I almost didn’t dare to ask. “Did I say anything to Connor?”
“Not that I know of. He seemed happy enough. Worried about you, actually. He’s just a big fluffy bunny rabbit, isn’t he, under that hard man exterior?”
“And Taylor?”
“He sent her home about the time you got completely out of control. Then he took you home in a cab.”
For the first time that day, I felt a tiny ray of hope.
***
By mid-afternoon, I was feeling slightly better, even if my stomach lurched every time I thought of facing the rest of Fenbrook. I lay on the couch, dozing and drinking peppermint tea, glad that at least it was Saturday and I didn’t have to
do
anything.
When the sun went down, I couldn’t rouse myself to turn the lights on so the room dimmed to a pleasant gloom. My phone’s ringtone shattered the silence. The screen said
Connor.
I put it to my ear, closing my eyes in the hope that would help me concentrate. “Hi.”
“How are you feeling?” He sounded concerned and slightly amused. That was better than angry.
“Not good. Better for breakfast. Thank you. Where did you even manage to buy potato bread at three in the morning?”
He laughed. “I stayed all night, to make sure you were okay. I went to the store this morning, while you were still sleeping it off.”
I bit my lip. “I’m sorry if I messed things up with Taylor.”
“Taylor? Not much to mess up. We were just larkin’ about.”
I put my palm to my face and took a few deep breaths to stop myself screaming in frustration.
“Karen?”
Not now. I wasn’t going to tell him now, when I was hungover and humiliated and a mess.
“I’m fine,” I told him. “Just exhausted. I think I’ll sleep some more. You didn’t want to rehearse tonight or anything, did you?”
“Nah. A friend from back home’s crashing.”
When I’d hung up, I lay there and planned it out. Tomorrow morning, first thing, I’d get a cab over to his apartment and tell him. Simple and direct and to his face, and he’d react how he’d react.
I was done playing games; tomorrow, everything would change.
***
The next morning brought snow, the last gasp of winter before it handed over to spring. It wasn’t heavy, but it took everyone by surprise and between that and it being early on Sunday morning, cabs were thin on the ground.
That didn’t stop me, though. A glacier that split the city in two wouldn’t have stopped me.
I pressed the buzzer for Connor’s apartment, only to find it didn’t work and probably hadn’t since he’d moved in. Now I knew why he’d come down to meet me, when we rehearsed there.
Luckily, the main door’s lock was as broken as the buzzer. I trudged up the five flights of stairs, glad that at least I wasn’t carrying my cello this time, and stood outside his door for a second to get my breath back. There was a chance he wouldn’t be there, since I hadn’t called first. But who went out before nine on a Sunday morning?

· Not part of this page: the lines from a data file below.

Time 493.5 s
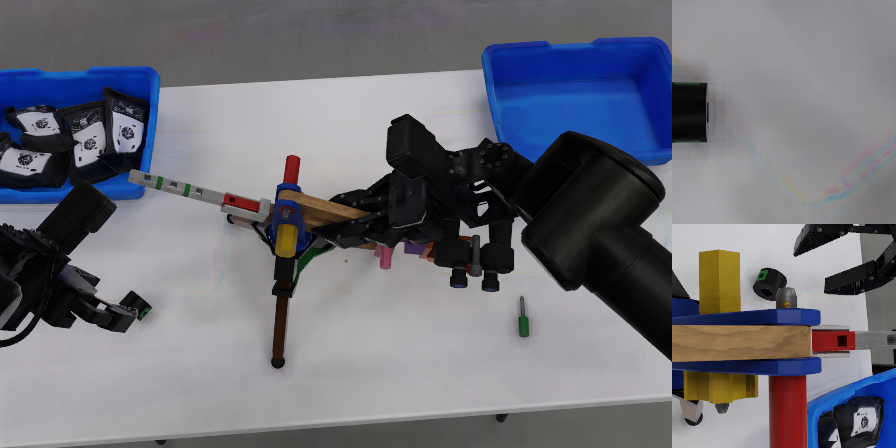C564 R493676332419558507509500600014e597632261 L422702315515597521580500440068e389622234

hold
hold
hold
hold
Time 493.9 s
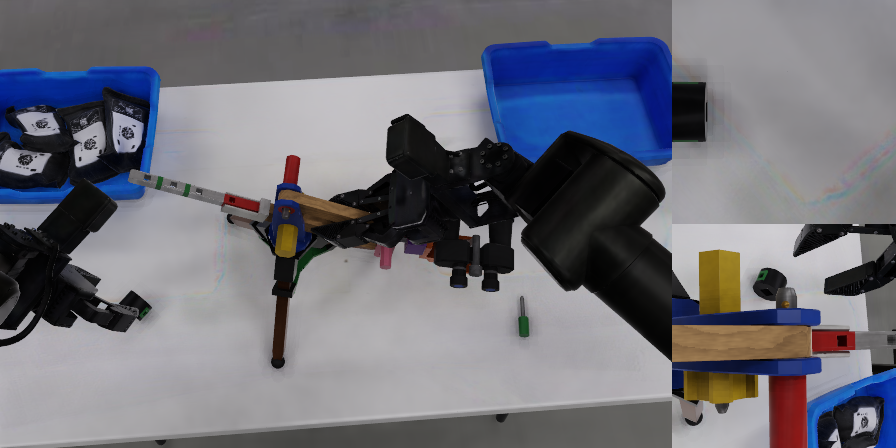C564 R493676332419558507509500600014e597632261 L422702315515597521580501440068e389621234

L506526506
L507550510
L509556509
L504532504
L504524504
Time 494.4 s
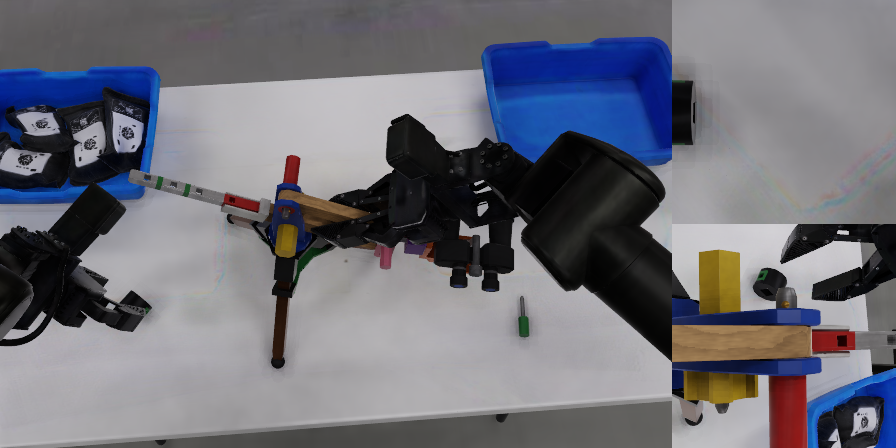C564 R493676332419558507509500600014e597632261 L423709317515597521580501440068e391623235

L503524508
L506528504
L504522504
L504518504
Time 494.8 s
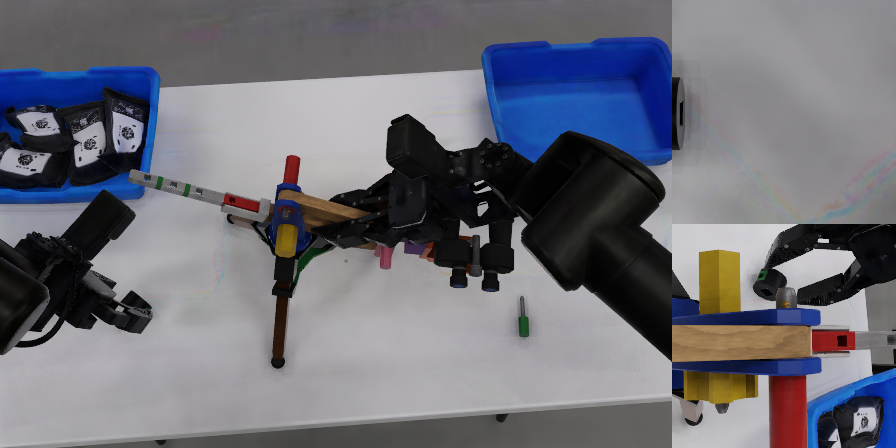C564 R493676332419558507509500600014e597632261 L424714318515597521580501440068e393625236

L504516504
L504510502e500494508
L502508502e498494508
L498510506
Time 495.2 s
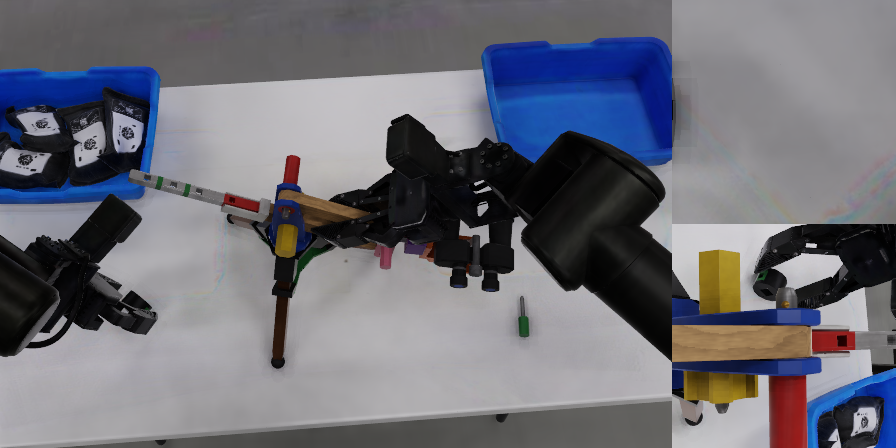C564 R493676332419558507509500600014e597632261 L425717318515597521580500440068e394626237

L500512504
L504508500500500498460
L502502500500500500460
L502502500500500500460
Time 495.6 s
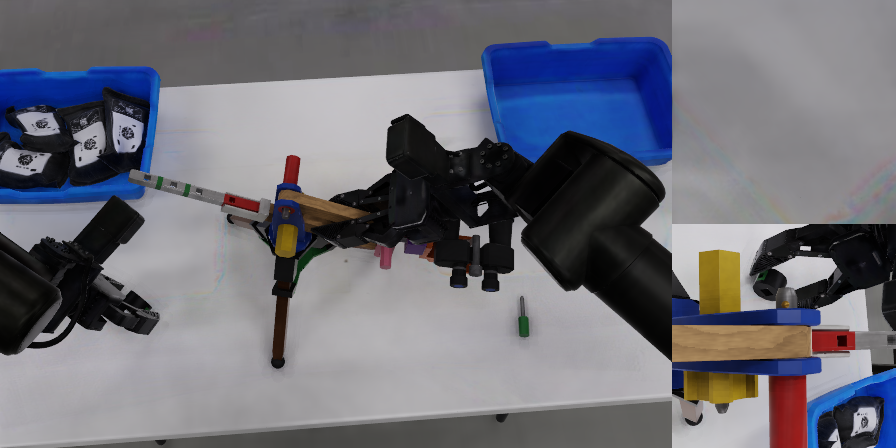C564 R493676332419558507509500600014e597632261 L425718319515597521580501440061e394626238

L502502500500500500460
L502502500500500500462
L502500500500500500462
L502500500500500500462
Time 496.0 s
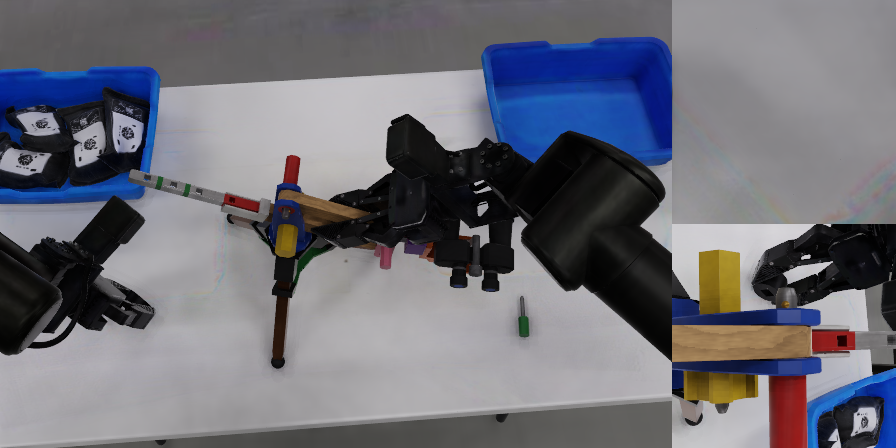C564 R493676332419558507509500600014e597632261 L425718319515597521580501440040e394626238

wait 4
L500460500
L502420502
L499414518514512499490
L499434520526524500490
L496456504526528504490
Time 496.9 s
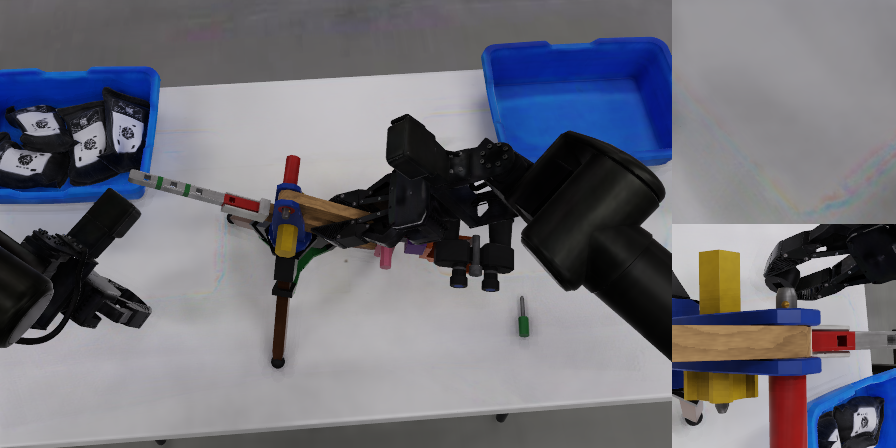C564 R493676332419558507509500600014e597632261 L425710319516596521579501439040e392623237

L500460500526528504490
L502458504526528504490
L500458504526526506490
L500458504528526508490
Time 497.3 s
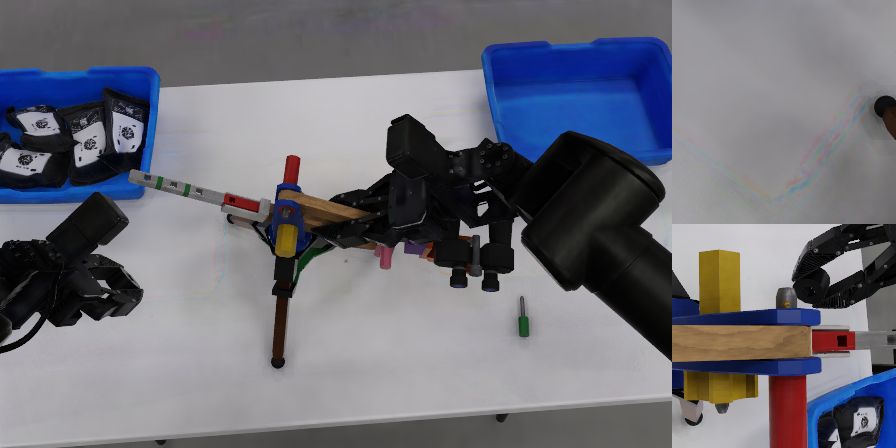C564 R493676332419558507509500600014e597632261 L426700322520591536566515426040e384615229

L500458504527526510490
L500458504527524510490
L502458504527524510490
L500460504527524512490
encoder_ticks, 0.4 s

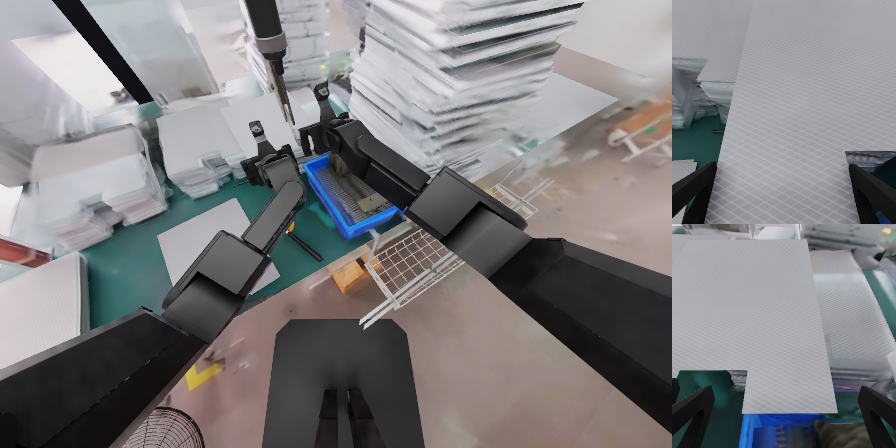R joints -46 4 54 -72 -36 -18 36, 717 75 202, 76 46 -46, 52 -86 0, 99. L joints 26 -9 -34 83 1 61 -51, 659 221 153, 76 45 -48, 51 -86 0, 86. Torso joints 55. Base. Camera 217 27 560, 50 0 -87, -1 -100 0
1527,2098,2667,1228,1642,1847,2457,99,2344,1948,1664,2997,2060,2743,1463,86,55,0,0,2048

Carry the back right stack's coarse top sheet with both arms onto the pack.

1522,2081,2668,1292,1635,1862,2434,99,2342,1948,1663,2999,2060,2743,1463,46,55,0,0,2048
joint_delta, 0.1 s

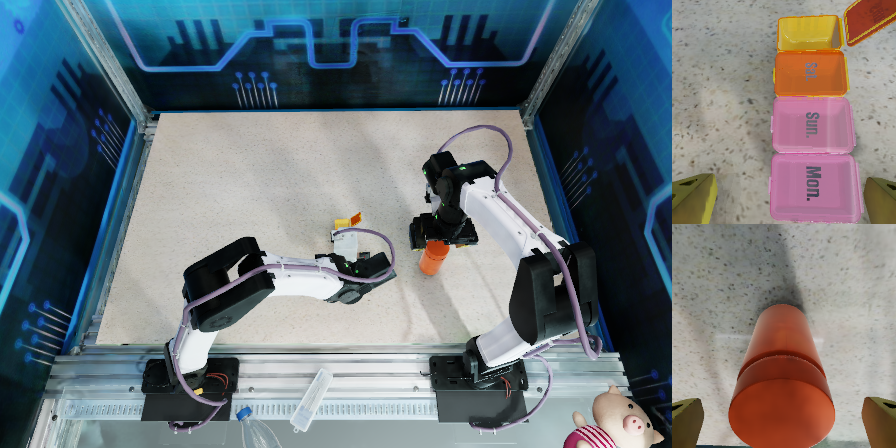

I knocked, and my heart started pounding. I went through it again and again in my head, just as I had backstage at the bar when I’d asked for his help.
I have to tell you something. I have to tell you that—
A thin-faced woman with ruler-straight hair opened the door. For a second, I tried to tell myself that I’d got the wrong apartment, but I recognized her from her photo.